Maybe. I use OpenVPN, and it should be able to do the same.

> > I want to solve this with dependencies. vpn0 pre-depends on
> > a default gateway, so try to configure network interfaces in
> > a defined order until you get a connection.
> 
> An IPsec connection in Linux 2.6 is not a separate network
> interface (like it was in 2.4, or with the KLIPS module). But
> I guess it could be a virtual interface.

It depends. In-kernel IPsec is done with policies, but to be
honest, I hate it because it's obscure. I use OpenVPN myself and it
makes use of tun devices and the standard routing table. That's
obvious to me.

Anyway, we ought to be able to deal with both.

> I'm not sure the dependency approach is optimal here though. For
> this to work, there has to be a decision to start the vpn0
> "interface". In other words there must be an ultimate goal which
> starts a dependency resolution chain. This is not how it works in
> reality. A user should just plug in the network card, or move into
> a WiFi zone, and automatically the interface is brought up,
> wpa_supplicant does its thing, we get an IP address and some
> routes with DHCP, and finally the VPN connection is started.

The way I see it is *not* that the system automatically links up to
the net whenever it can.
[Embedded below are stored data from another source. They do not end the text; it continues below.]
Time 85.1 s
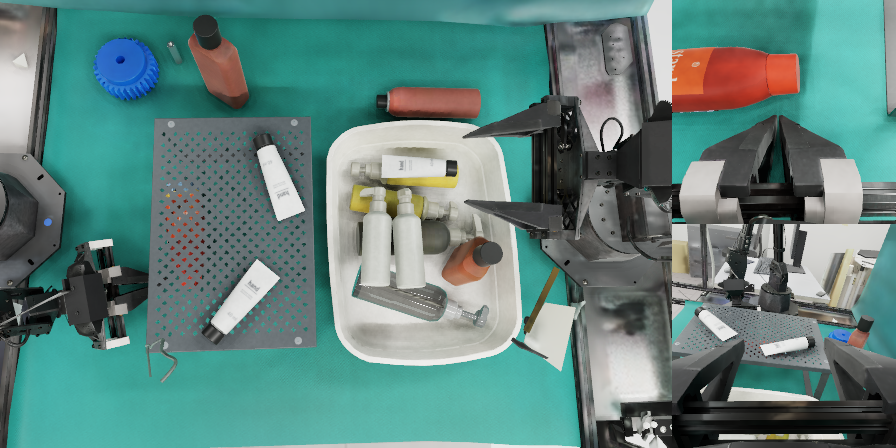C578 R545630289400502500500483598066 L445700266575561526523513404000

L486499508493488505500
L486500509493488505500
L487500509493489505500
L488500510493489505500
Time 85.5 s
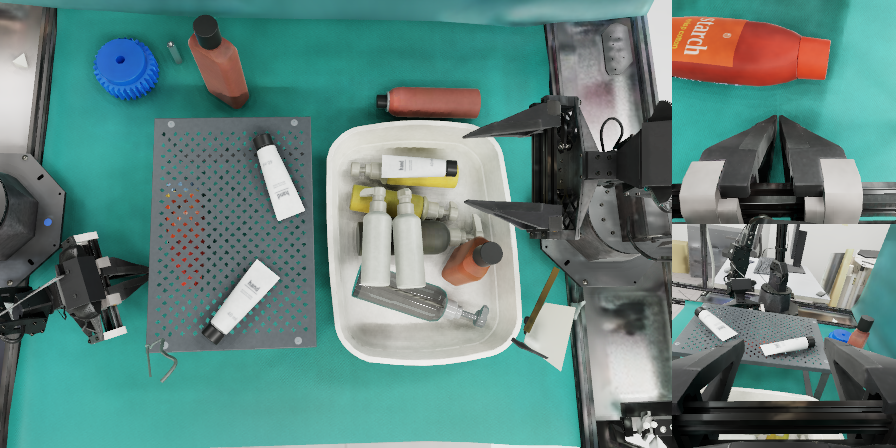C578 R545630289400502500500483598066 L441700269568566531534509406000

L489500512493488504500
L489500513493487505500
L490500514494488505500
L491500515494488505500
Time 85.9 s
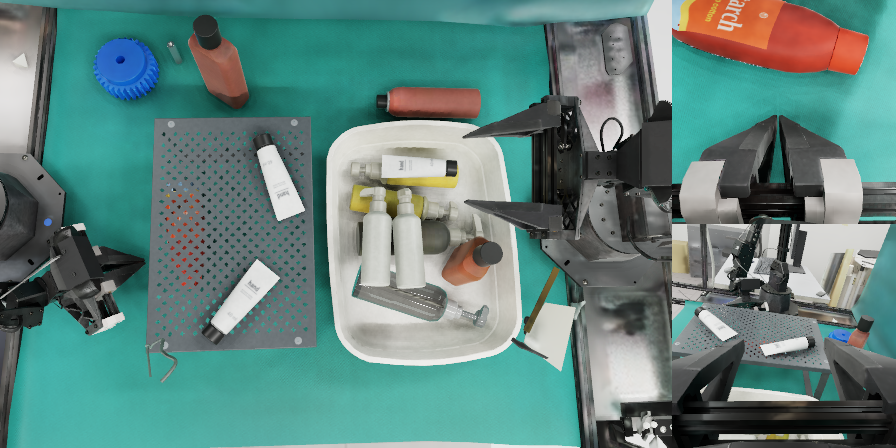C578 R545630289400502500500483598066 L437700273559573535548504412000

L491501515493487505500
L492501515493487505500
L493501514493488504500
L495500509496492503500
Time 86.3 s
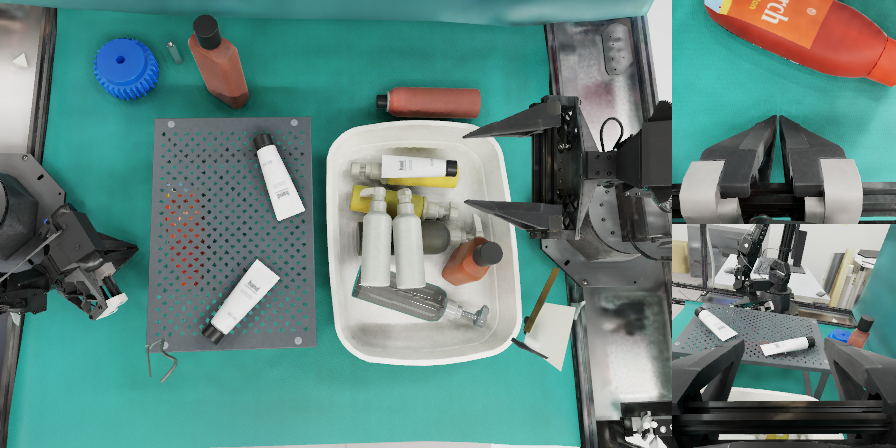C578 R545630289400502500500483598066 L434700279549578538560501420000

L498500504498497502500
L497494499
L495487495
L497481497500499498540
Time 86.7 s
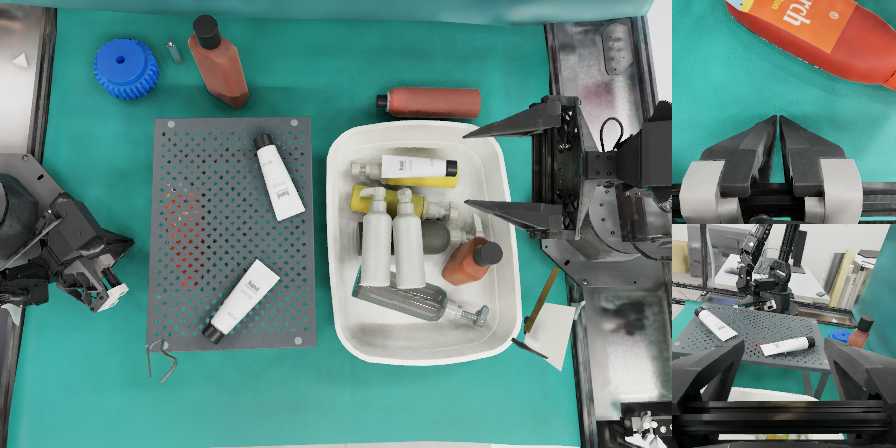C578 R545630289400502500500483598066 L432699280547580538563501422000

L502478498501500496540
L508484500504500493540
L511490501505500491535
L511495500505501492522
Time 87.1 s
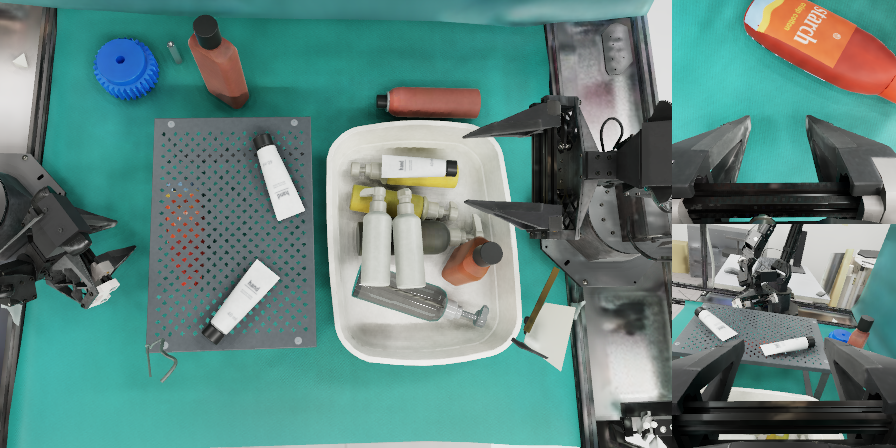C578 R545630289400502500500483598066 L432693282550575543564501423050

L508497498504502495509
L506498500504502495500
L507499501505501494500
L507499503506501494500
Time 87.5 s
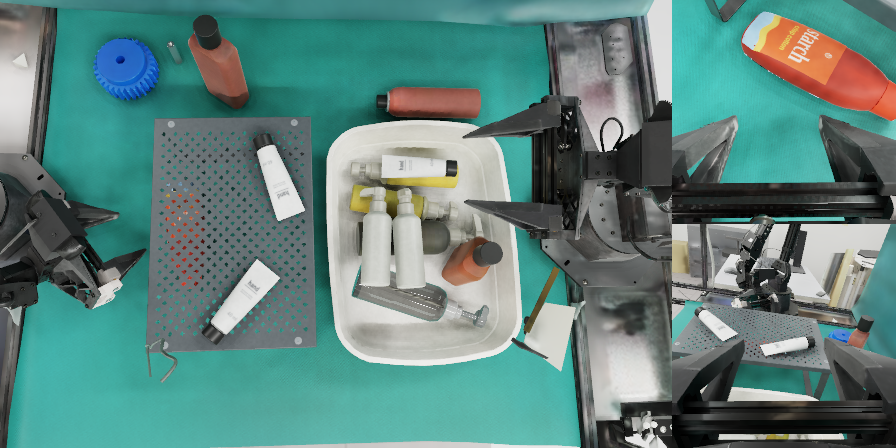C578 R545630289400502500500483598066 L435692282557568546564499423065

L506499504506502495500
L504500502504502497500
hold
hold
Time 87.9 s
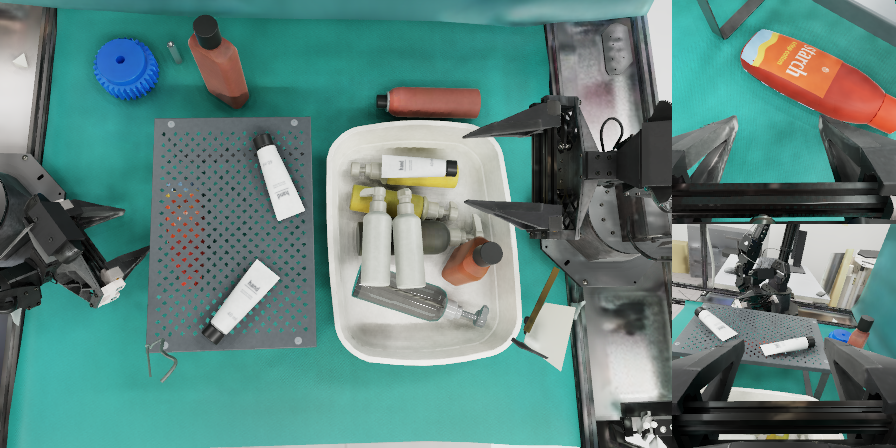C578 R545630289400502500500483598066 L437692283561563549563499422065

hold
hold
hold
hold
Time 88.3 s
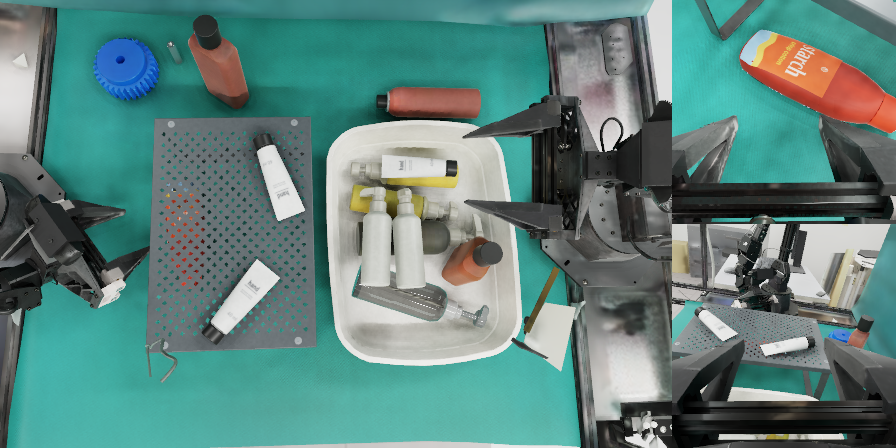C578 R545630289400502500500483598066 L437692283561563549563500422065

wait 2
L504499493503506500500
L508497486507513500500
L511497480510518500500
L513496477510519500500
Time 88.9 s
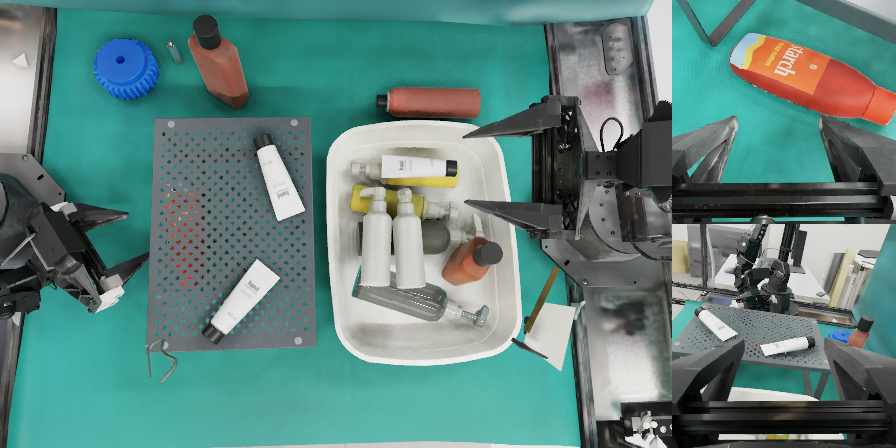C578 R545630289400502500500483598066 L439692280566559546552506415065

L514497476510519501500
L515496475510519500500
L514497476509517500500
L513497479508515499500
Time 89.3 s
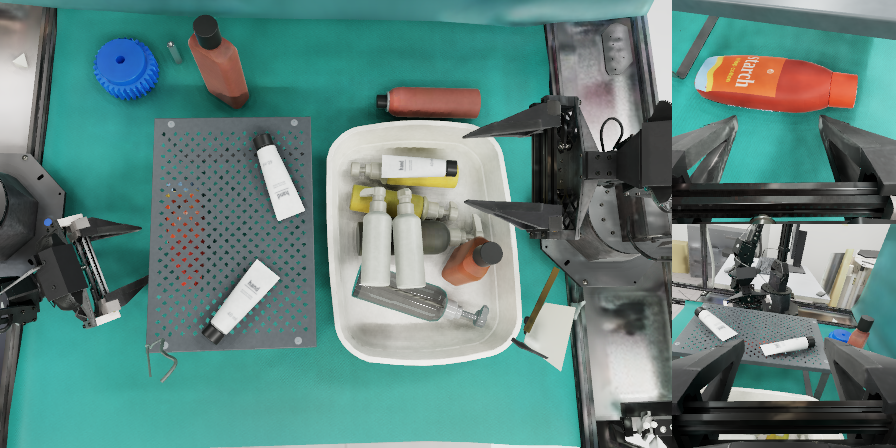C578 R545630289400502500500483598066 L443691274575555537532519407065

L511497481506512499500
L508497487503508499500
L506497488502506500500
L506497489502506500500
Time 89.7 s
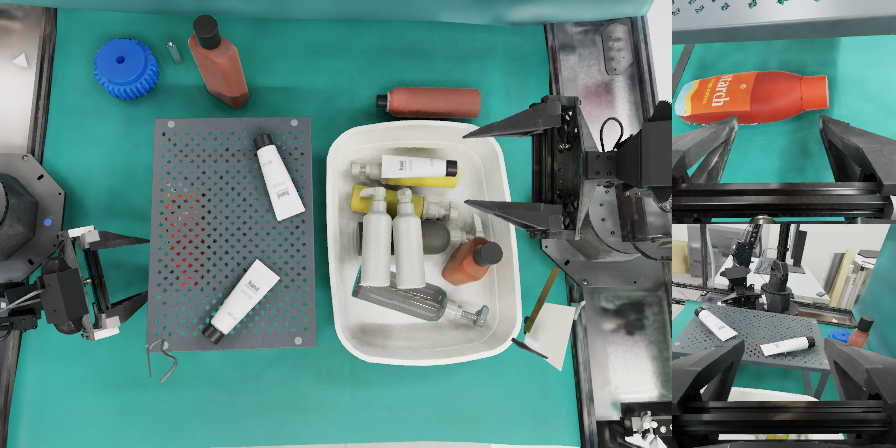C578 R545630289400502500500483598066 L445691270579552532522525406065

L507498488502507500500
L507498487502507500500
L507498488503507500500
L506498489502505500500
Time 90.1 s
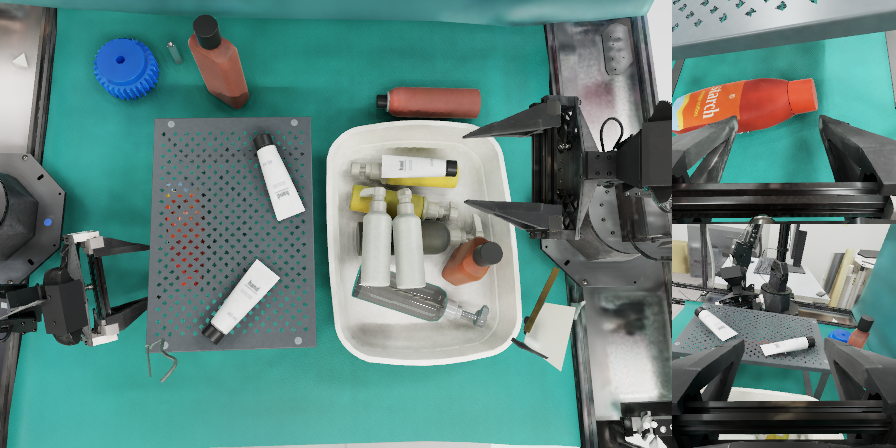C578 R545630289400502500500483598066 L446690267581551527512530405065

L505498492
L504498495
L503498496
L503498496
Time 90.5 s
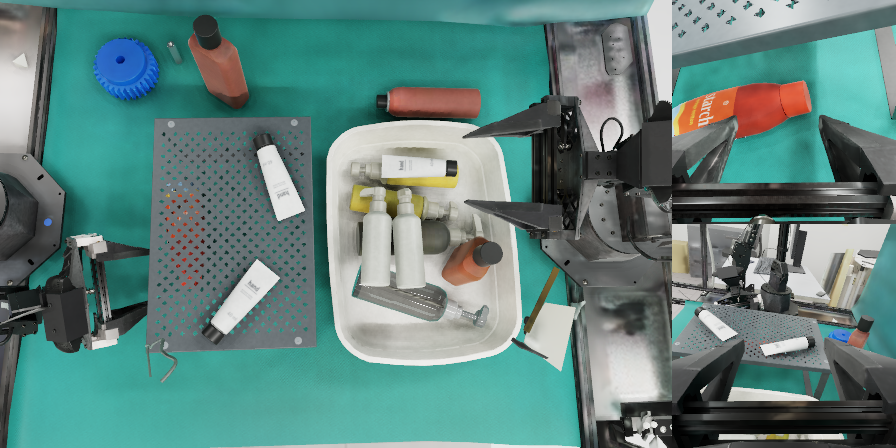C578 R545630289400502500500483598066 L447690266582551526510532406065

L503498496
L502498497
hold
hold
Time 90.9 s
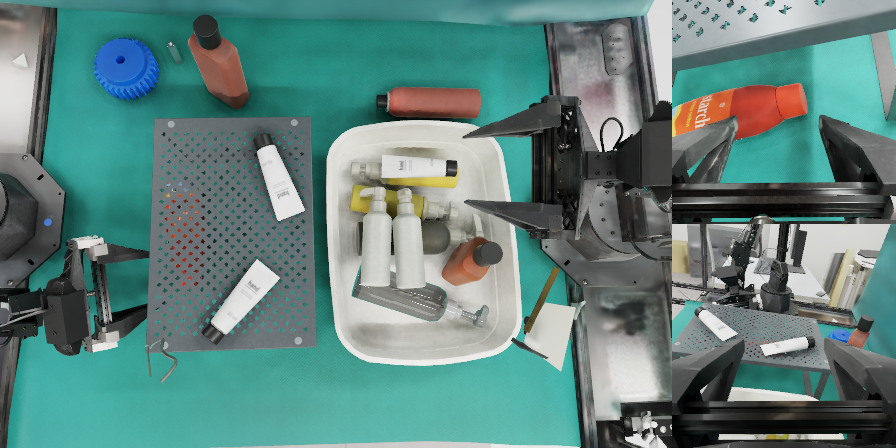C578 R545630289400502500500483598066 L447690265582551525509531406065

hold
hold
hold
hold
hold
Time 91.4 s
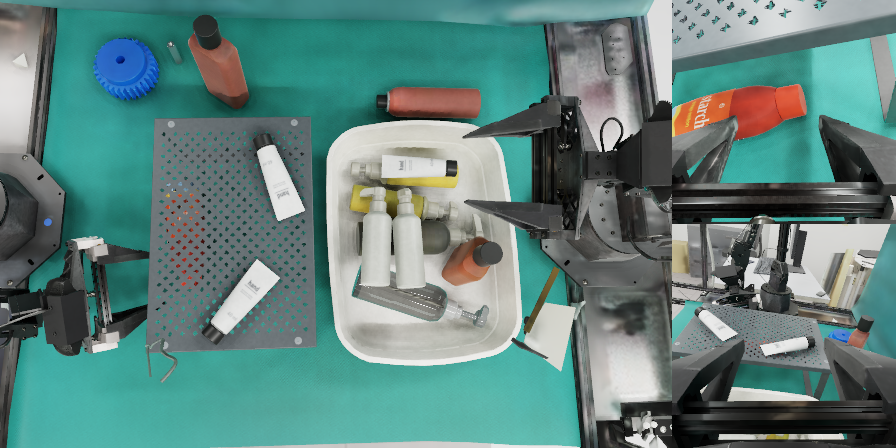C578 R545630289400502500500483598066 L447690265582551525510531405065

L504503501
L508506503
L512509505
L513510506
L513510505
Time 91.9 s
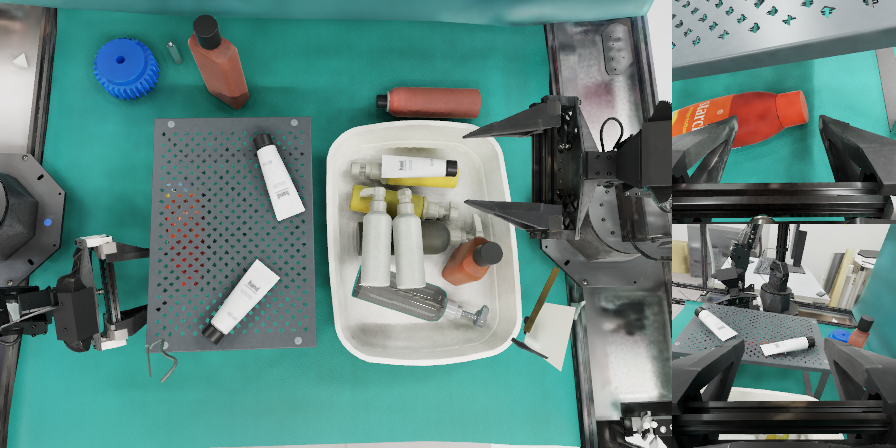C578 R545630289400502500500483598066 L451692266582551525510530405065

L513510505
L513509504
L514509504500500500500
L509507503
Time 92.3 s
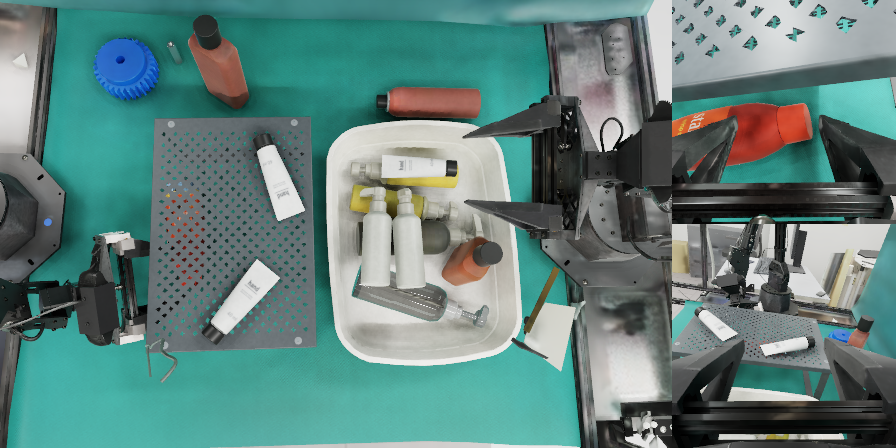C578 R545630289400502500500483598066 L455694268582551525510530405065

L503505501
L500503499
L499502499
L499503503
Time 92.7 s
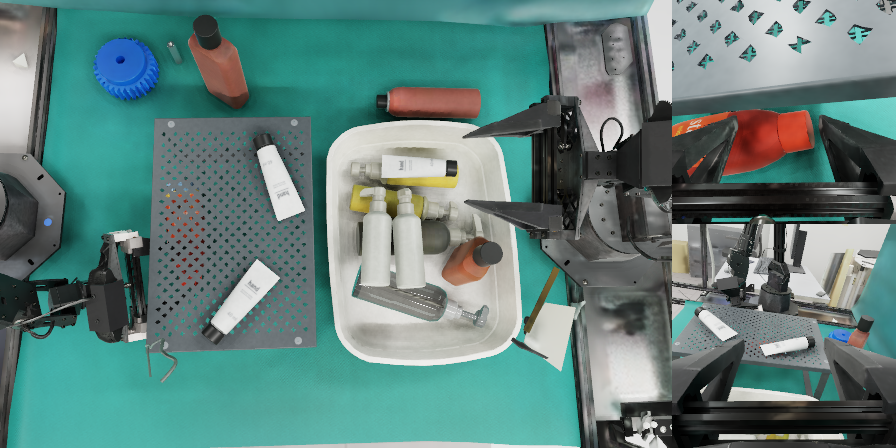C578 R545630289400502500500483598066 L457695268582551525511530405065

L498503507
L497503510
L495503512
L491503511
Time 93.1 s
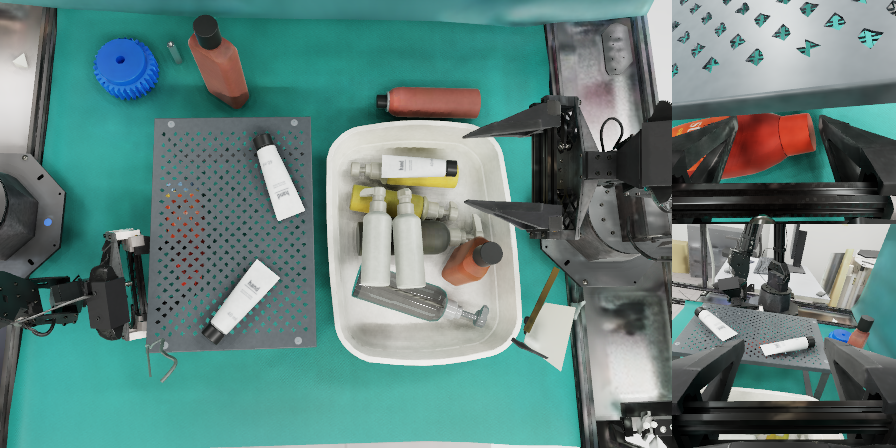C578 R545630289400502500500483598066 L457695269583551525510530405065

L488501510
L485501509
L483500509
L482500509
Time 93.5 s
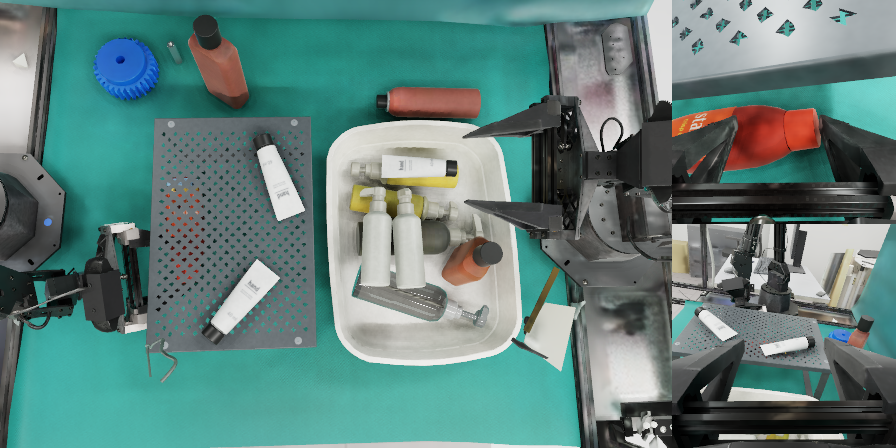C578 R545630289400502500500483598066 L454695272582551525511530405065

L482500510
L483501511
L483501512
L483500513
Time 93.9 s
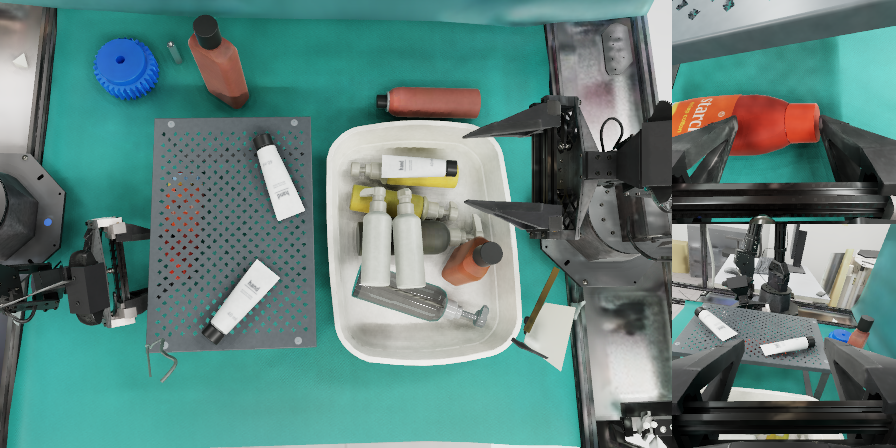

Rather, netconfd gets notified about new
devices and link changes and then observes policy. It may be that
under certain circumstances (no eth0 link but a new wlan
association), it just establishes the route, but in other cases it
may do nothing until the user instructs it to up the interface.

Wrt VPN, I can see two models, both of which are interesting and
non-exclusive:

1. the user says s/he wants a VPN connection, so netconfd figures
out what to do in the given environment to satisfy the prerequisites
and established the tunnel. If there is already a link, just bring
up the tunnel...

2. the daemon decides that the link to a given network is either
insecure or unroutable, so it brings up the VPN to guard it.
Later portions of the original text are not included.